Let $$\phi(t) = \sum_{n \ge 0}\frac{(b-a)^{n+1}}{(n+1)!} \left( f^{(n)}(a) \cdot t^{n+1} + f^{(n)}(b) \cdot (-1)^n (1-t)^{n+1}\right).$$ The first series in question is $\frac12(\phi(1)+\phi(0))$ and the second is $\phi(\frac12)$. The "why" is that these are equal because, in fact, $\phi$ is constant: $$\phi(t) = \int_a^bf(x) \, dx$$ for all $0 \le t \le 1$. The proof is by splitting the integral into two as $$\int_a^bf(x) \, dx = \int_a^{a(1-t)+bt}f(x) \, dx + \int_{a(1-t)+bt}^bf(x) \, dx$$ and evaluating the first by expanding $f$ as a power series about $a$ and the second by expanding $f$ as a power series about $b$. You will get $\phi(t)$ as the result.

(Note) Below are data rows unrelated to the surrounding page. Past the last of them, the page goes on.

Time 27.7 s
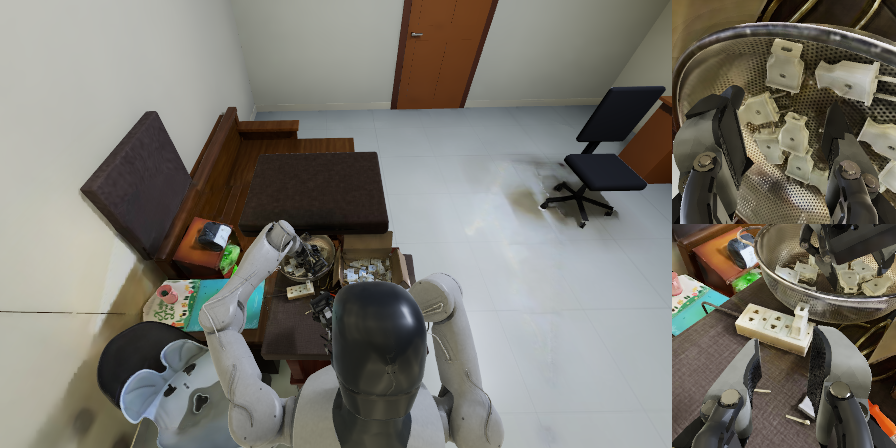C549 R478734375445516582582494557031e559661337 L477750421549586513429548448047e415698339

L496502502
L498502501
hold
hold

Specifically, the "when" is the condition that the power series expansions $$f(x) = f(a)+f'(a)(x-a)+\frac{1}{2!}f''(a)(x-a)^2+\cdots$$ and $$f(x) = f(b)+f'(b)(x-b)+\frac{1}{2!}f''(b)(x-b)^2+\cdots$$ are valid for all $x \in [a,b]$.

At the risk of sounding totally banal, I've basically just briefly rehashed (and slightly generalized) the derivation you linked to $-$ that post in itself already gives the proof.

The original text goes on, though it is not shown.